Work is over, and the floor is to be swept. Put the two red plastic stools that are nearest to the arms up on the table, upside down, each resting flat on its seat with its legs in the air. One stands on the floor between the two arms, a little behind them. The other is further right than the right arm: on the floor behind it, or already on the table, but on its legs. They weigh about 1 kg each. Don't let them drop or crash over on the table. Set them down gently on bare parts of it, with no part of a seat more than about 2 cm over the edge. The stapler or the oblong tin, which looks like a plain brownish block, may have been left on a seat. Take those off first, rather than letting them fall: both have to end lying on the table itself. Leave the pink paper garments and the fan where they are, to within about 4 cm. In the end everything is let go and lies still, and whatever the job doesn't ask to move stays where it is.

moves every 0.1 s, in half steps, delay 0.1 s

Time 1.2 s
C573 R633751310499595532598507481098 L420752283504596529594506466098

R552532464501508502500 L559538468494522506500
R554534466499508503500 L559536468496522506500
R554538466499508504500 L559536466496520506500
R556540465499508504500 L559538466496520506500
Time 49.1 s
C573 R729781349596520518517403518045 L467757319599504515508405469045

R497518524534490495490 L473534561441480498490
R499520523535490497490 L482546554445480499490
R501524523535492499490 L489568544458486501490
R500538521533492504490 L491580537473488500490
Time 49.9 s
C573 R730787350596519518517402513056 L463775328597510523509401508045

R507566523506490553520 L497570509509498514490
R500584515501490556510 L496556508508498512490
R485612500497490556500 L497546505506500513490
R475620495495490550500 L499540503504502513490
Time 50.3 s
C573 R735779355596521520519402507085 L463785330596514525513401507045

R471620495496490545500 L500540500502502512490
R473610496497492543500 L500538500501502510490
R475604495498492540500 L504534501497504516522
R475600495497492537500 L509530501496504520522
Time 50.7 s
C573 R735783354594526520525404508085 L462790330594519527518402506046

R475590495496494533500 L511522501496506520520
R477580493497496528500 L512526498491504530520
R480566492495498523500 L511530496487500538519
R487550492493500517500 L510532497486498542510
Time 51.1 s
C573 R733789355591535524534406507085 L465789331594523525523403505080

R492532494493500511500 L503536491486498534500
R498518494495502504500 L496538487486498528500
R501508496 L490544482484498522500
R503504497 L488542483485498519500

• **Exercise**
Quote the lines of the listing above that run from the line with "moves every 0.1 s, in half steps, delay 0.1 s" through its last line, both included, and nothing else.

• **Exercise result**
moves every 0.1 s, in half steps, delay 0.1 s

Time 1.2 s
C573 R633751310499595532598507481098 L420752283504596529594506466098

R552532464501508502500 L559538468494522506500
R554534466499508503500 L559536468496522506500
R554538466499508504500 L559536466496520506500
R556540465499508504500 L559538466496520506500
Time 49.1 s
C573 R729781349596520518517403518045 L467757319599504515508405469045

R497518524534490495490 L473534561441480498490
R499520523535490497490 L482546554445480499490
R501524523535492499490 L489568544458486501490
R500538521533492504490 L491580537473488500490
Time 49.9 s
C573 R730787350596519518517402513056 L463775328597510523509401508045

R507566523506490553520 L497570509509498514490
R500584515501490556510 L496556508508498512490
R485612500497490556500 L497546505506500513490
R475620495495490550500 L499540503504502513490
Time 50.3 s
C573 R735779355596521520519402507085 L463785330596514525513401507045

R471620495496490545500 L500540500502502512490
R473610496497492543500 L500538500501502510490
R475604495498492540500 L504534501497504516522
R475600495497492537500 L509530501496504520522
Time 50.7 s
C573 R735783354594526520525404508085 L462790330594519527518402506046

R475590495496494533500 L511522501496506520520
R477580493497496528500 L512526498491504530520
R480566492495498523500 L511530496487500538519
R487550492493500517500 L510532497486498542510
Time 51.1 s
C573 R733789355591535524534406507085 L465789331594523525523403505080

R492532494493500511500 L503536491486498534500
R498518494495502504500 L496538487486498528500
R501508496 L490544482484498522500
R503504497 L488542483485498519500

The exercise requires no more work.